Using Slow Practice Before a Piano Recital

Posted by on Feb 14, 2018 in Events, Piano Academy, Piano Lessons | 0 comments

Using Slow Practice Before a Piano Recital

Our February recitals are coming up, so we’ve been hearing lots of practice performances around the Academy lately! Students and parents sometimes ask us, “What’s the best way to prepare for a piano recital?” Of course, there are lots of great answers, but one that sometimes gets overlooked is slow practice.

Why use this strategy?

  1. It improves accuracy, by keeping the fingers from “running away” with the music
  2. Slow practice aids memory: If you can remember every note at both slow and fast tempos, there is less chance of a memory slip!
  3. This helps you practice phrasing and dynamics – your brain can work faster than your fingers to plan a beautiful crescendo or decrescendo, execute flawless voicing and phrase-endings.
  4. To counter nerves, which will naturally make you play faster!
  5. Because it’s what Rachmaninoff would do – no, seriously! Check out this quote from a pianist who studied with Rachmaninoff himself:

Rachmaninov was a dedicated and driven perfectionist. He worked incessantly, with infinite patience. Once I had an appointment to spend an afternoon with him in Hollywood. Arriving at the designated hour of twelve, I heard an occasional piano sound as I approached the cottage. I stood outside the door, unable to believe my ears. Rachmaninov was practising Chopin’s etude in thirds, but at such a snail’s pace that it took me a while to recognise it be- cause so much time elapsed between one finger stroke and the next.

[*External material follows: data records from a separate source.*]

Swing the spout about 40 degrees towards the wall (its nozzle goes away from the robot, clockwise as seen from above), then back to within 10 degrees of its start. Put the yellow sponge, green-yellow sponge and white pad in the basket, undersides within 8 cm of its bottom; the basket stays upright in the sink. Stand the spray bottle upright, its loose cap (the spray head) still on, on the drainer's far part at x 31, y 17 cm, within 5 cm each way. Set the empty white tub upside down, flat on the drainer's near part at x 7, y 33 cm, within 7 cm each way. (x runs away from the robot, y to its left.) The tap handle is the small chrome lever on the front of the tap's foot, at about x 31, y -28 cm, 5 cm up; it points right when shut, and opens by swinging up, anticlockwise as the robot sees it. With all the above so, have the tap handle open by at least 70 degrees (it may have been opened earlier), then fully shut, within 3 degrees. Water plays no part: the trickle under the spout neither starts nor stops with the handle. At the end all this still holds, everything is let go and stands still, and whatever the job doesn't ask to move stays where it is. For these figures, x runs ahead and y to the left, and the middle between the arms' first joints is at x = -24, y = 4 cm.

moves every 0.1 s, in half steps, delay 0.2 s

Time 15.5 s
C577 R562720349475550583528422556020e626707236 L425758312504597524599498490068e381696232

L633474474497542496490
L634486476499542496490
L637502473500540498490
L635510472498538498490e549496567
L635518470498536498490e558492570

Fascinated, I clocked this re- markable exhibition: twenty seconds per bar was his pace for almost an hour while I waited riveted to the spot, quite unable to ring the bell. Perhaps this way of developing and maintaining an unerring mechanism accounted for his bitter sarcasm toward colleagues who practised their programmes ‘once over lightly’ between concerts. (Chasins, Abram. 1967. Speaking of Pianists. New York: Knopf, 44.)

Try playing your recital piece alternately at a slow/medium tempo, then at performance tempo. Doing this with and without music will help reinforce your memory and improve your confidence during the performance, especially for fast songs.

Be sure to perform for friends and family a few times before Saturday, and most importantly: have fun!